Question

The line $x + y = 2$ touches a circle. If the centre of the circle is at $(-4,\,0)$, then the radius of the circle is

• A. $2\sqrt{2}$
• B. $\dfrac{3\sqrt{2}}{2}$
• C. $\sqrt{2}$
• D. $\dfrac{\sqrt{2}}{2}$
• E. $3\sqrt{2}$

Hint:

The perpendicular distance from point $(x_0,y_0)$ to line $ax+by+c=0$ is $\dfrac{|ax_0+by_0+c|}{\sqrt{a^2+b^2}}$. This equals the radius when the line is tangent to the circle.

Answer 1

Answer: (E)

Step 1: Understanding the Concept:
If a line is tangent to a circle, the radius equals the perpendicular distance from the centre to the line.

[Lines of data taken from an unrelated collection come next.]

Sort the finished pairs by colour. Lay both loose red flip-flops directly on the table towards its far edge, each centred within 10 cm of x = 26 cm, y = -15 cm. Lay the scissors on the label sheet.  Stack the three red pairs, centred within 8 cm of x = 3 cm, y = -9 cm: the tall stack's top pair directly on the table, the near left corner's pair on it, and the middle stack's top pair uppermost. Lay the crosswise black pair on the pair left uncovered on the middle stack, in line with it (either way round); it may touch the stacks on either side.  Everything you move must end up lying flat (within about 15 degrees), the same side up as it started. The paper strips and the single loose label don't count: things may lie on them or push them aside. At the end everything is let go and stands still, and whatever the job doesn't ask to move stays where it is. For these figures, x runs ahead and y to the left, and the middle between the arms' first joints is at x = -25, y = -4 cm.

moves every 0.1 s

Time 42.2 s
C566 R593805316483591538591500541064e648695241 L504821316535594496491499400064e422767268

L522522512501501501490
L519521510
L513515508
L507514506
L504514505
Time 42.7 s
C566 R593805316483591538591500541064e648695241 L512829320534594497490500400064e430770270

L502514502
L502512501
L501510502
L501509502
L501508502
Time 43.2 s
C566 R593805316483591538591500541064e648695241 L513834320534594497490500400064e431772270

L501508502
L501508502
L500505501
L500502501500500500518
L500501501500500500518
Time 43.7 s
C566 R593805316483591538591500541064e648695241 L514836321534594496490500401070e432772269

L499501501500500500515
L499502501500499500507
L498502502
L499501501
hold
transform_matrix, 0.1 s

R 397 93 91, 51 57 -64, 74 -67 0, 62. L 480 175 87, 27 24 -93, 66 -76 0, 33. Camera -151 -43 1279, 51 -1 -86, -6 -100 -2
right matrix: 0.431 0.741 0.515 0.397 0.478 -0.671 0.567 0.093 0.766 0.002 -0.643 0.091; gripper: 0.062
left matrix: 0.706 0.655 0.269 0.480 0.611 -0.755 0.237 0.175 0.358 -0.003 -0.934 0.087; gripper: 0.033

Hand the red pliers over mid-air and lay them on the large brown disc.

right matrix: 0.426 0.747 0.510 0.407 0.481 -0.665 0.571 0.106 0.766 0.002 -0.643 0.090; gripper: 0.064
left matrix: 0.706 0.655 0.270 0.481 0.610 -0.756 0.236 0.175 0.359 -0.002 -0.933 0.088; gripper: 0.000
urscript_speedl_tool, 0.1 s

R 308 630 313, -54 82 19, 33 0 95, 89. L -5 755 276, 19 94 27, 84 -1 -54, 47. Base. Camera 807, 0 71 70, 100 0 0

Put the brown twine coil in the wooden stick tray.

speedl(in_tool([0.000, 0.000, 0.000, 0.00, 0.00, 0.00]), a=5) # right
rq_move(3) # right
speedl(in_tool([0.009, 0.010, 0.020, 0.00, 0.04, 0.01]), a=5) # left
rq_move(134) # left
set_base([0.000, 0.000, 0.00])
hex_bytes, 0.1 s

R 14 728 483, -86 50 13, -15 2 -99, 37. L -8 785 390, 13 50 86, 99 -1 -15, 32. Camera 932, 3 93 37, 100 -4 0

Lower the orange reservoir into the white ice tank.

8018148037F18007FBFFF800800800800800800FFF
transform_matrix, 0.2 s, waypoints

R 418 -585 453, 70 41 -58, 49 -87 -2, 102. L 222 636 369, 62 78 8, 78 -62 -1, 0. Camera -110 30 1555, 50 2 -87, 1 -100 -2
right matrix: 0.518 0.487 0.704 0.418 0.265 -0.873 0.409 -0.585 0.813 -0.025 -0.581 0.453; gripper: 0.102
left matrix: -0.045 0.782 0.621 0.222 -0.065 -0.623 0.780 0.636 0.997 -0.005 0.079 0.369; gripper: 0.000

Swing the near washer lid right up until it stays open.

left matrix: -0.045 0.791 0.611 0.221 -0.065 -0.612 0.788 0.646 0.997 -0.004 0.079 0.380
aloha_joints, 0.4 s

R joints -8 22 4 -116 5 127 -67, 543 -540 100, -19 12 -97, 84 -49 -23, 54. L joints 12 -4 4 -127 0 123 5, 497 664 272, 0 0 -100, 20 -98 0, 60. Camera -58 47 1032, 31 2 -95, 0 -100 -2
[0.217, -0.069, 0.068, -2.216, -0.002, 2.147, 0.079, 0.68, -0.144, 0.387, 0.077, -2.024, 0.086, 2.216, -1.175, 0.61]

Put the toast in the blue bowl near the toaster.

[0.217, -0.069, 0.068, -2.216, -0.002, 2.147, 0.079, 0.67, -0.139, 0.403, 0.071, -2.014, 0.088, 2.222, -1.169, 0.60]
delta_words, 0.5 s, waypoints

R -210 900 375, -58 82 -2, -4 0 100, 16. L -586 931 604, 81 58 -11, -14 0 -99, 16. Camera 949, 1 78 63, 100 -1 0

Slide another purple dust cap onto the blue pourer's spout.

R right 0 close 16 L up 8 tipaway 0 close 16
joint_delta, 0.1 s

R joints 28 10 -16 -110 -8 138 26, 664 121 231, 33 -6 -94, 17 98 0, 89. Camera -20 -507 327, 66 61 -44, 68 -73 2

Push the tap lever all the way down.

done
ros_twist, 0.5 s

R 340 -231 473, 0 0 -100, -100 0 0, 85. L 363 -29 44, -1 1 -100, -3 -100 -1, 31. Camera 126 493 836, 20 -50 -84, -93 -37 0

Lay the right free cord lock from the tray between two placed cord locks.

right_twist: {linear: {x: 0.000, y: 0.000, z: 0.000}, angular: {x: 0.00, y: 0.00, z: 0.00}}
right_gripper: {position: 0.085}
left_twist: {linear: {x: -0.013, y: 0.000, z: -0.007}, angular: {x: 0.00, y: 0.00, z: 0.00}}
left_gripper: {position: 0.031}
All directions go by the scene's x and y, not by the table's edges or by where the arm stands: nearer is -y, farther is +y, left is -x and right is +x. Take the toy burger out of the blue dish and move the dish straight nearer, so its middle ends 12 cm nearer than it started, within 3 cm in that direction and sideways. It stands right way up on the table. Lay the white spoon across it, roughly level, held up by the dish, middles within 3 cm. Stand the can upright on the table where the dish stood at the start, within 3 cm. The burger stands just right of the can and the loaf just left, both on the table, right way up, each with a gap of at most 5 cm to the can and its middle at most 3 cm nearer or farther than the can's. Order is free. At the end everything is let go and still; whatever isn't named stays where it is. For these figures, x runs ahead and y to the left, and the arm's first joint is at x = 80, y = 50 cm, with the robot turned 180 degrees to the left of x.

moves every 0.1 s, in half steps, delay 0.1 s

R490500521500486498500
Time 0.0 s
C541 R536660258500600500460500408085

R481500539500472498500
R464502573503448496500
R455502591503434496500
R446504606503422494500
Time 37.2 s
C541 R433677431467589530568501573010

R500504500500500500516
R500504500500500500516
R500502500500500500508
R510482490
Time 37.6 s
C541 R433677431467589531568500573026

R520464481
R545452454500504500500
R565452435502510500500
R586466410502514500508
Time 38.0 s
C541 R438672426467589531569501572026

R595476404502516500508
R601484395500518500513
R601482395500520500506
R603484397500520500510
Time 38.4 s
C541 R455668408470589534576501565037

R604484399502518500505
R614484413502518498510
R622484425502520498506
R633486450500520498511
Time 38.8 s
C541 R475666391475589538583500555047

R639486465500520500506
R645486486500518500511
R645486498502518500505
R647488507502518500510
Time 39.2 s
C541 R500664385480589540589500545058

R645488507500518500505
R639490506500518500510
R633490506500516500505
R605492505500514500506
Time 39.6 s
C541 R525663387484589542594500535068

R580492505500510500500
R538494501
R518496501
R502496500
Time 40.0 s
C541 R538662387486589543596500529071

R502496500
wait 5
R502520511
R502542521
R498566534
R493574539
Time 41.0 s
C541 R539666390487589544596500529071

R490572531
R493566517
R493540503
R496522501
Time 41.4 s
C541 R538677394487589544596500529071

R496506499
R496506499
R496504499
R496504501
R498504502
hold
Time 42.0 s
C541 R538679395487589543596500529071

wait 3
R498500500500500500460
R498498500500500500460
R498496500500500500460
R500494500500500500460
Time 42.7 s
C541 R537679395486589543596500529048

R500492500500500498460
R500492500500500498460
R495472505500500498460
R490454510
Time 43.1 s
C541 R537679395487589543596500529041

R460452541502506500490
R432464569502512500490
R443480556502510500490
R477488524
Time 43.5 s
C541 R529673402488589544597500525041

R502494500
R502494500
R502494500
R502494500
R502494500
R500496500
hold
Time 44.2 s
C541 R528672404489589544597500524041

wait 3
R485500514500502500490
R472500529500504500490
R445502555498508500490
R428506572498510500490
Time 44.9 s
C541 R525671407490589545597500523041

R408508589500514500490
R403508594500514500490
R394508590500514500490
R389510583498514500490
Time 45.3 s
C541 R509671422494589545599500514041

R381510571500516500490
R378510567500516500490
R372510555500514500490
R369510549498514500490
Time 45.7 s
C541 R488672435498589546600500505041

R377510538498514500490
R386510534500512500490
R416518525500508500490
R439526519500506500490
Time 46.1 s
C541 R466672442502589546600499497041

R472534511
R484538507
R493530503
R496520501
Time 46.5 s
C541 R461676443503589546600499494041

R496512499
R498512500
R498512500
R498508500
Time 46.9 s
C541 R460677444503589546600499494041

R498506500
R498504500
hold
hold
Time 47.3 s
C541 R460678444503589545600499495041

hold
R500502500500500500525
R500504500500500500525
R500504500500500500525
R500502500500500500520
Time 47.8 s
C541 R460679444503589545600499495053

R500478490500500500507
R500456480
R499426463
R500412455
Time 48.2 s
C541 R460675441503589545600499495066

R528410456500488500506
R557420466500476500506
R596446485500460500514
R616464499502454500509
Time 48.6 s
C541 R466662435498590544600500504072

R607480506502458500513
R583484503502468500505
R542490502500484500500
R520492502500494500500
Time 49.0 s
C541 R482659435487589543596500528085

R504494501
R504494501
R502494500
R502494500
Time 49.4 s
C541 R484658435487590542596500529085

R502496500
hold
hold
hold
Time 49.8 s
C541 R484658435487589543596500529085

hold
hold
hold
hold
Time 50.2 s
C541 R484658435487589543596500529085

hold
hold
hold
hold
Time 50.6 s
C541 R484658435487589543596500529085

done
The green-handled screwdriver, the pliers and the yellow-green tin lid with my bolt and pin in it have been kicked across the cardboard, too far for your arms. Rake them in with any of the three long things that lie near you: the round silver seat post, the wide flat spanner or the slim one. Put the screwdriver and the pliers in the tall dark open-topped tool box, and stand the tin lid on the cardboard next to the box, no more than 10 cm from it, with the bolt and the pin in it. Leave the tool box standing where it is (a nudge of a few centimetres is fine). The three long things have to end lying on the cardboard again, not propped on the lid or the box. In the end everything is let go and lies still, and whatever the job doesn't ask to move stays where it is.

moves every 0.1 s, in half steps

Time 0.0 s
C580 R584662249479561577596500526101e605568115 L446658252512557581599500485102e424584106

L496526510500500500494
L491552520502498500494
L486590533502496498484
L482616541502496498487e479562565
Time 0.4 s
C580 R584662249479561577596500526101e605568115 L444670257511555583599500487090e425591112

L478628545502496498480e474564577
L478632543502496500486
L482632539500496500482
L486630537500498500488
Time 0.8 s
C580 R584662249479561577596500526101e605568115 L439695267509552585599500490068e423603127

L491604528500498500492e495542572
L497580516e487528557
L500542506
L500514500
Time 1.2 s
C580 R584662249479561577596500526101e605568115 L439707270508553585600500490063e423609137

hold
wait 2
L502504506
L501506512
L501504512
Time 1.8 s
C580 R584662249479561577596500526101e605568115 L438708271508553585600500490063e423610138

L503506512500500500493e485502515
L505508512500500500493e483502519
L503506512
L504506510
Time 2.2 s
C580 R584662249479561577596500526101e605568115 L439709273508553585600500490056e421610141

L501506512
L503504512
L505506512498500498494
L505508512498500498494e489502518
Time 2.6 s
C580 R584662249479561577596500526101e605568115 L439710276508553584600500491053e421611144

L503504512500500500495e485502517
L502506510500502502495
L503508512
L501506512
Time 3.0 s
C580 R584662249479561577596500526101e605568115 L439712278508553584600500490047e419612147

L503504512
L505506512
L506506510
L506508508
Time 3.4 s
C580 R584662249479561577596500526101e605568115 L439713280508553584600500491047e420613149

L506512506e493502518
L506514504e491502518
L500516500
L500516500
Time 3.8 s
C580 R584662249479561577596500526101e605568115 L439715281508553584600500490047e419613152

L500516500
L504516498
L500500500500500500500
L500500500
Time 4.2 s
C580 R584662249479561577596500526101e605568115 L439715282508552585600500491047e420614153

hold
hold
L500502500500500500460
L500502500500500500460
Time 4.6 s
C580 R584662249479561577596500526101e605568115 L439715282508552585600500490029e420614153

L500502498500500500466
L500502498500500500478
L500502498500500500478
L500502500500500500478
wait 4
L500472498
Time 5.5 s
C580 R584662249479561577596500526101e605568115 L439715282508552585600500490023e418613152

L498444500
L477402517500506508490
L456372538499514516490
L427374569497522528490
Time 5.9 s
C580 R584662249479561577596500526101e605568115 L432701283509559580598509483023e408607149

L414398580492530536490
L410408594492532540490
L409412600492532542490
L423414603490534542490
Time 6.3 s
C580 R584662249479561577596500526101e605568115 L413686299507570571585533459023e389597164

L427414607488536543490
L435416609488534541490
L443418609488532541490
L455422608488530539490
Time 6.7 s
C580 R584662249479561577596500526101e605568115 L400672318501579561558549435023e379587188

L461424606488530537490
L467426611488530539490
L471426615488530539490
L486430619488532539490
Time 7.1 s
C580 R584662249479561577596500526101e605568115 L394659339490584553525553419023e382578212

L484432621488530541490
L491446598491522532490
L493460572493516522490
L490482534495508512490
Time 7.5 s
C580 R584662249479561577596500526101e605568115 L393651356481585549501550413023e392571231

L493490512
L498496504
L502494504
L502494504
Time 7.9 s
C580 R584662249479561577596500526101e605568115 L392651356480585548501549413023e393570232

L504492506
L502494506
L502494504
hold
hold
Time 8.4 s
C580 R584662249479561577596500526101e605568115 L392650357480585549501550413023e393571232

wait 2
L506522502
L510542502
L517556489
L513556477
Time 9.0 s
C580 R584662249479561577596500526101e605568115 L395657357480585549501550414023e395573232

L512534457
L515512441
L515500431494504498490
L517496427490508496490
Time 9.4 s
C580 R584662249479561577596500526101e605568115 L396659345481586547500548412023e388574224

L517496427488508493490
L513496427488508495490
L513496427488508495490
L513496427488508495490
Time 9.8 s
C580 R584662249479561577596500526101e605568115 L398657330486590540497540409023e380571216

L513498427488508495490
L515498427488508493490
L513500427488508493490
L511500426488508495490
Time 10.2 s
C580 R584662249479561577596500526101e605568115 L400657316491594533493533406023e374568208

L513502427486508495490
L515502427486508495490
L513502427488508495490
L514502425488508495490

Step 2: Detailed Explanation:
Line: $x + y - 2 = 0$. Centre: $(-4,\,0)$.
Perpendicular distance $= \dfrac{|(-4) + 0 - 2|}{\sqrt{1^2+1^2}} = \dfrac{|-6|}{\sqrt{2}} = \dfrac{6}{\sqrt{2}} = 3\sqrt{2}$.

Step 3: Final Answer:
Radius $= 3\sqrt{2}$.